Cortez Journal

Girlfriend: Teen calmly arranged alibi after murder

Jan. 13, 2000

BY DAVID GRANT LONG

MONTICELLO — Less than an hour after killing his "best friend," 16-year-old Jordan Calliham of Dove Creek began laying plans to establish an alibi for the time of the drug-related slaying, his former girlfriend testified Tuesday.

Calliham and his brother Terrill, now 20, are being tried on charges of criminal homicide, a first-degree felony, for allegedly murdering 17-year-old James Eaton in a grove of cedar trees just inside the Utah state line last April.

Eaton’s bullet-riddled body was discovered several days after he was reported missing from his Dove Creek home on Easter, and the Callihams were arrested following a three-week investigation by Utah and Colorado police.

"Jordan called Terrill on his cell phone (after the murder) so that if someone looked (at the phone record), it would show he called from Cortez," recounted Misty Ernst, even though they were traveling only 10 miles south of Dove Creek on their way to Cortez in her 1995 Dodge Neon after leaving the murder scene.

Ernst, 23, had also been charged with criminal homicide but agreed to plead guilty to a reduced charge of obstructing justice and testify for the prosecution in return for probation.

She testified that even though her teenage boyfriend of two years and Eaton were best friends and constant companions, Calliham suspected Eaton of stealing $300 worth of drugs from his stash a few days earlier because "he was the only one who knew where it was."

So when she drove them toward Monticello that night, supposedly to buy more drugs, Ernst explained, "I thought (the Calliham brothers) were going to do something, but not that."

Ernst tearfully recounted how the three youths had gotten out of the car and walked into the nearby woods to smoke a joint while she stayed behind.

"I couldn’t see them, but I could hear," she said. "They were smoking and they were laughing . . . .

"Then I heard one gunshot, then I heard a bunch —it stopped a minute and then there was one more shot." Ernst told an investigator, he later testified, that she’d heard Eaton screaming in pain and asking, "Why are you killing me —what have I done to you?"

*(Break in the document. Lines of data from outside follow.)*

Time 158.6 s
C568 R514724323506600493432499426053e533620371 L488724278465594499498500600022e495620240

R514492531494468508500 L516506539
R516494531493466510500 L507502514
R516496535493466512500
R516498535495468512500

The brothers returned to the car a short time later with Terrill wearing Eaton’s coat, she said, and told her to "Go! Go!"

When she asked what had happened and if James were dead, she said, "Jordan said he seen Terrill pull his gun out so he pulled his out — Terrill shot, so he started shooting.

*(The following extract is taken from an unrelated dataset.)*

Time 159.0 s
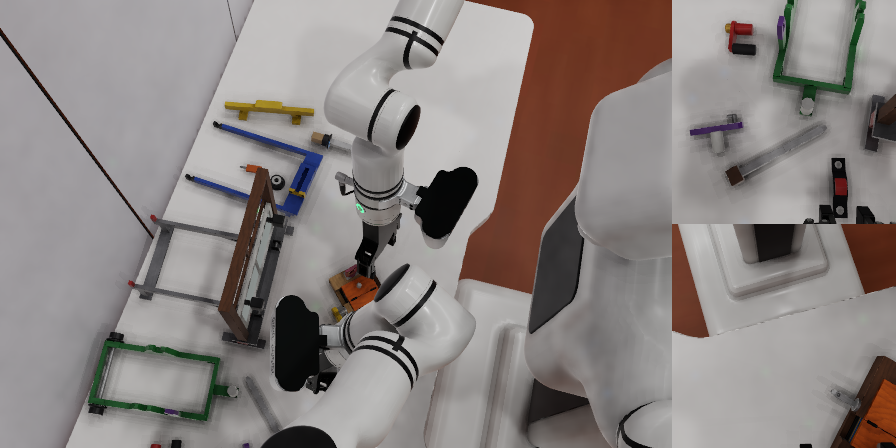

"Jordan said he finished him off in the head."

Ernst said Terrill Calliham also had made a comment about how long it had taken Eaton to collapse onto the ground.

"Terrill said he shot him and he wasn’t falling over," she said. "He said he was afraid he’d have to kick him over."

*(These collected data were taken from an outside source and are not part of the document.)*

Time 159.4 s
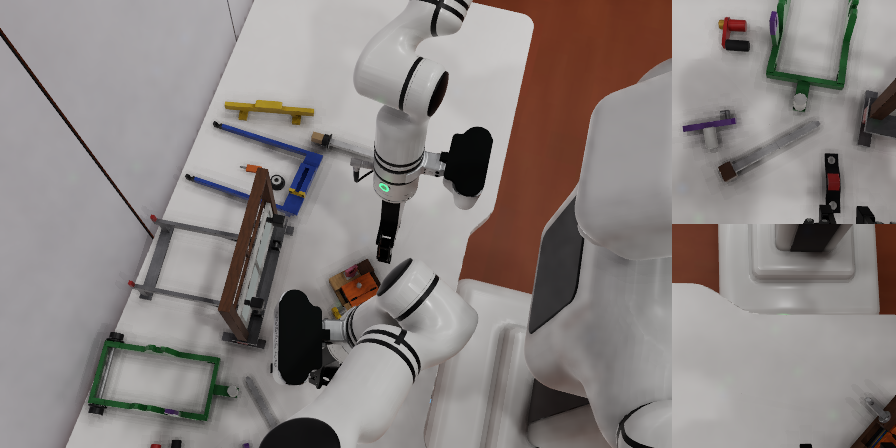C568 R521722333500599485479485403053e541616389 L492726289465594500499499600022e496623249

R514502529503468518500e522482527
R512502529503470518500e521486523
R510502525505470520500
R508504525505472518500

Ernst said Terrill Calliham, whom she dropped off back in Dove Creek, told her and Jordan to go visit friends in Cortez "so we would have an alibi."

This done, she continued, they returned to Dove Creek, where Jordan Calliham showed her two pistols with blood on them and cleaned one with a towel, leaving the other for his brother to take care of.

Stephen McCaughey, Terrill Calliham’s attorney, stressed in his opening statement that the defendants have the right to a presumption of innocence, and that the guilt of each must be proven beyond a reasonable doubt.

"Terrill Calliham will present evidence that he was somewhere else at the time Misty Ernst says this crime was committed," McCaughey said, urging the jury to "keep an open mind."

In his cross-examination of Ernst, McCaughey brought out that she’d made conflicting statements to investigators, finally giving the version retold in court only after she was threatened with possible imprisonment and losing custody of her young son.

Ernst admitted telling police before Eaton’s body was found that he might have been in hiding because he owed drug dealers money. She testified that she’d actually heard this rumor in Dove Creek even though, of course, she knew it wasn’t true.

She also admitted telling classmates at Pueblo Community College after his remains were discovered that Eaton had been shot and tortured over a period of time by people who were drinking beer, another rumor that had been going around Dove Creek.

Ernst testified that she’d also tried to lay the entire blame on Terrill Calliham to "protect Jordan."

Three young men who had been inmates in the San Juan County Jail with Jordan Calliham were called as witnesses by County Attorney Craig Hall and testified he’d given them similar and graphic accounts of Eaton’s slaying:

• One said he’d told Deputy Greyson Redd of a conversation during which Jordan Calliham related that he and his girlfriend "were present" when the victim was killed along a country road.

• Another testified Calliham had told him the killing was over money that Eaton owed him for a quarter-pound of marijuana, and that even though the victim was his best friend, he "got what he deserved."

• A third former inmate testified that Calliham told him he’d "capped" Eaton because he owed him $300 for cocaine.

Happy Morgan, Jordan Calliham’s attorney, provided no clue about her defense strategy, postponing her opening statement until the prosecution is finished. Morgan did bring out, under her cross-examination of Ernst, that the state’s star witness began a sexual relationship with Jordan Calliham when he was 14 years old.

The trial is expected to conclude today or Friday.